Reason: Semantic search is for concepts, not exact names
Solution: Use grep for exact matches
❌ Pitfall 4: Ignoring Relevance Scores
Symptom: Reading irrelevant results Solution: Filter by score >0.7, ignore weak matches
❌ Pitfall 5: Single Query for Complex Questions
Symptom: Poor results for multi-faceted questions Solution: Break into multiple targeted queries
Decision Tree
┌─────────────────────────────────────┐
│ I need to find code that... │
└─────────────────────────────────────┘
↓
┌─────────┐
│ Know │ Exact class/function name?
│ exact │
│ name? │
└─────────┘
↙ ↘
YES NO
↓ ↓
Use Grep ┌─────────┐
│ Concept │ Searching by meaning/purpose?
│ search? │
└─────────┘
↙ ↘
YES NO
↓ ↓
Semantic ┌─────────┐
Search │ Pattern │ Looking for code pattern?
│ match? │
└─────────┘
↙ ↘
YES NO
↓ ↓
Use Glob Use both
(Glob + Semantic)
Performance Considerations
Speed
- •Grep: Milliseconds (fast, synchronous)
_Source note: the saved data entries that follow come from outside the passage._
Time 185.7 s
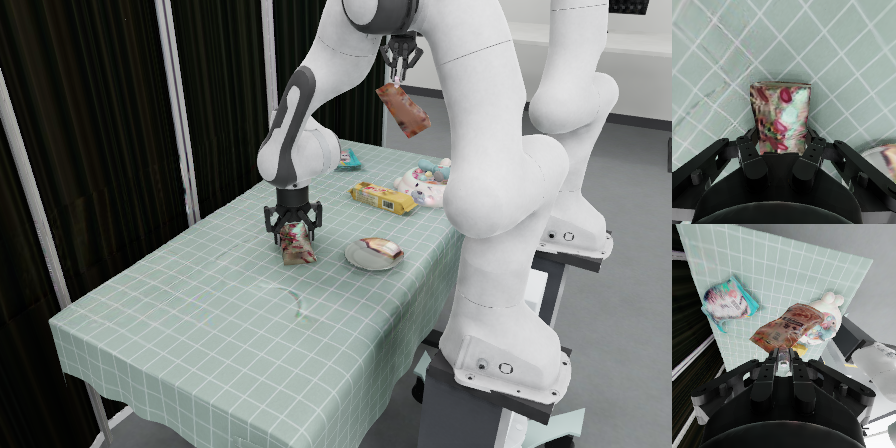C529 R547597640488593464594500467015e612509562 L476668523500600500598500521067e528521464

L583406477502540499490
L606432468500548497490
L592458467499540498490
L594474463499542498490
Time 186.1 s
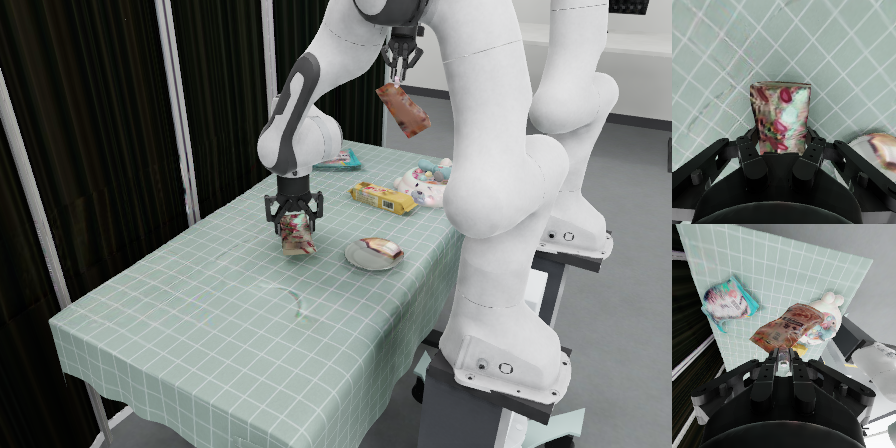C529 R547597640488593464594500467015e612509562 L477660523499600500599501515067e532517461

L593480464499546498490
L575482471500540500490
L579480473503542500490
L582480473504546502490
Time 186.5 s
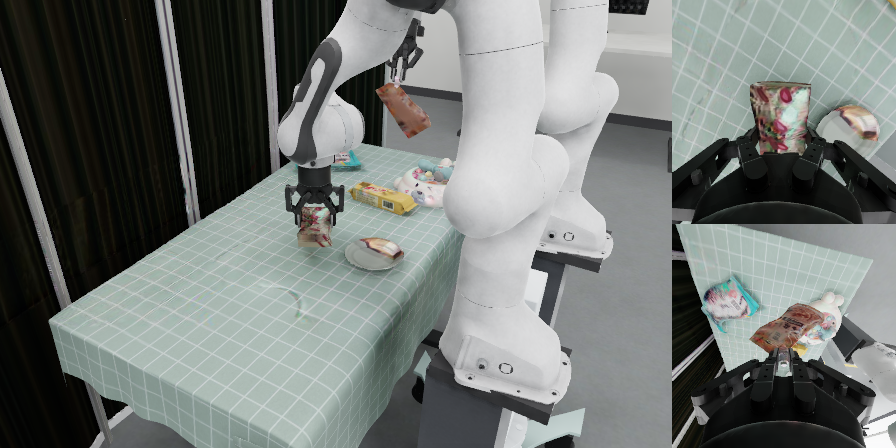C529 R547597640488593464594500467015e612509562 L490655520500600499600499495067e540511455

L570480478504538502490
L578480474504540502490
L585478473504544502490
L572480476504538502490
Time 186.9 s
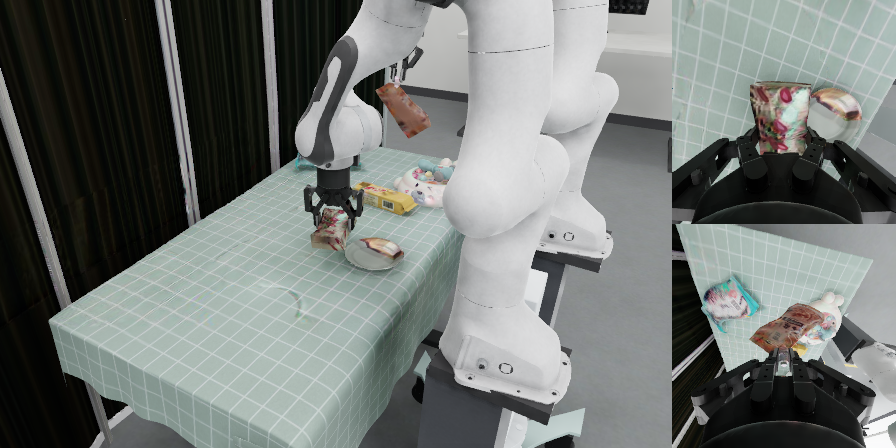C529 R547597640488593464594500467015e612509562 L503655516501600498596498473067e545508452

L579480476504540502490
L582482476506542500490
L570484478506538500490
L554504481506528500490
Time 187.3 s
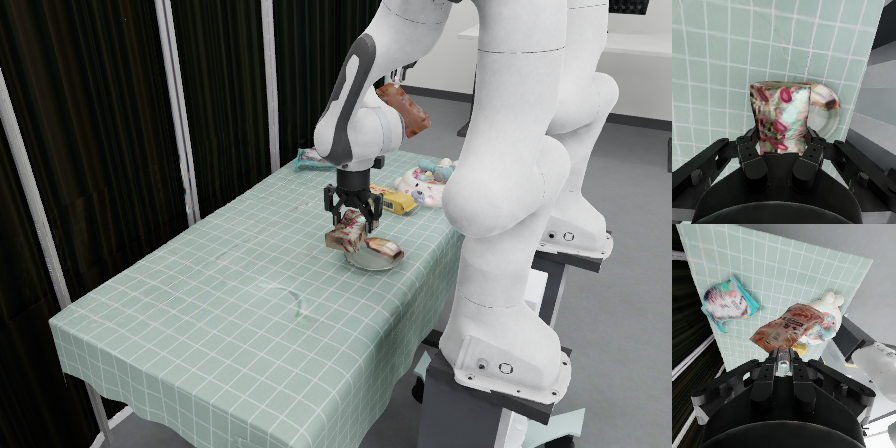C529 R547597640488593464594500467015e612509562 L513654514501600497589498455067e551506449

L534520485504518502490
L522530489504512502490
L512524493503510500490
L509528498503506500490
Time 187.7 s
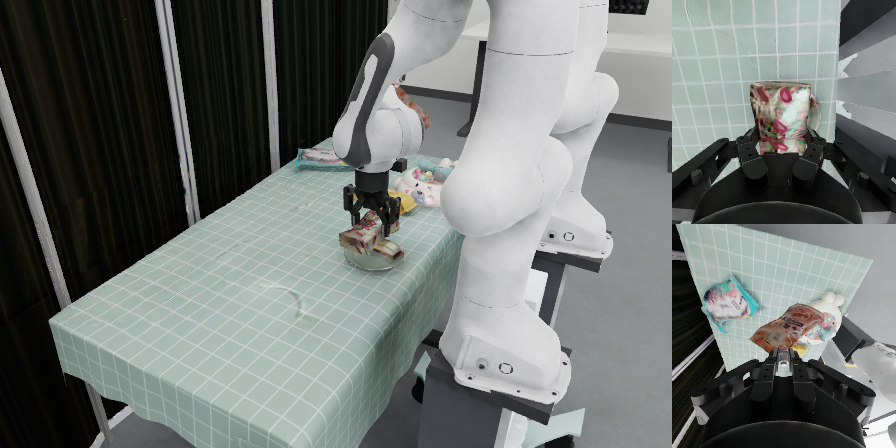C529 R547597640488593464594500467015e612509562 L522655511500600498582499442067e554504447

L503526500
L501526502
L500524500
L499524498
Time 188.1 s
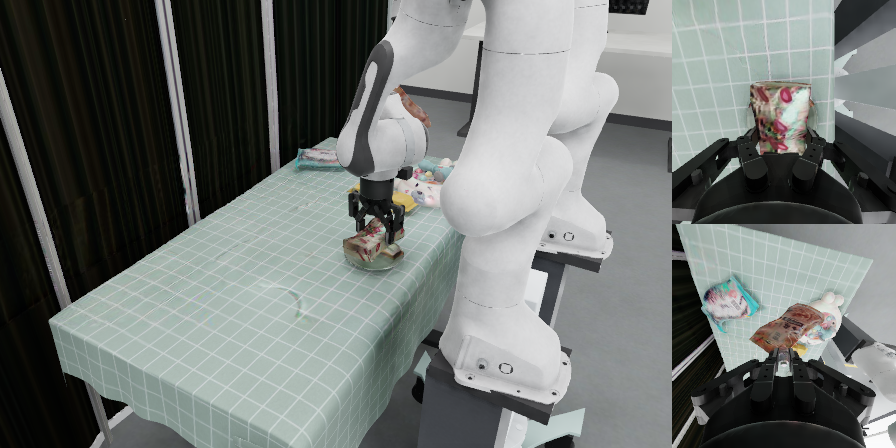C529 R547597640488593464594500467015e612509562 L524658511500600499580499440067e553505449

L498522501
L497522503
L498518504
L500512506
- •Semantic Search: 100-500ms (embedding + vector search)
Tradeoff: Semantic is slower but finds conceptually related code
Token Cost (Embeddings)
- •Each query → 1 embedding generation
- •Ollama local → No API cost
- •But consumes local compute
Scaling
- •Small codebase (<1K files): Either method fine
- •Medium codebase (1K-10K files): Semantic search advantage grows
- •Large codebase (>10K files): Semantic search essential
Integration with Other Tools
With Yii2 Analysis
# 1. Analyze Yii2 project codecompass analyze:yii2 <path> # 2. Index results codecompass batch:index <path> # 3. Explore with semantic search codecompass search:semantic "Yii2 controller actions for user management"
With Requirements Extraction
# 1. Extract requirements codecompass requirements:extract # 2. Search extracted requirements codecompass search:semantic "business rules for order validation"
With Weaviate Direct Query
# Alternative: Query Weaviate GraphQL API directly
curl -X POST http://localhost:8081/v1/graphql \
-H "Content-Type: application/json" \
-d '{
"query": "{
Get {
CodeContext(
nearText: { concepts: [\"payment processing\"] }
limit: 10
) {
content
filePath
}
}
}"
}'
Related Skills
- •
0-discover-capabilities.md- How to discover modules - •
analyze-yii2-project.md- Uses semantic search in workflow
Related Modules
From .ai/capabilities.json:
- •
search- SearchService, IntegratedSearchService - •
vectorizer- Ollama embedding generation - •
weaviate- Vector database client - •
indexing- File indexing pipeline
Remember: Semantic search finds code by meaning, not by name. Choose the right tool for the job.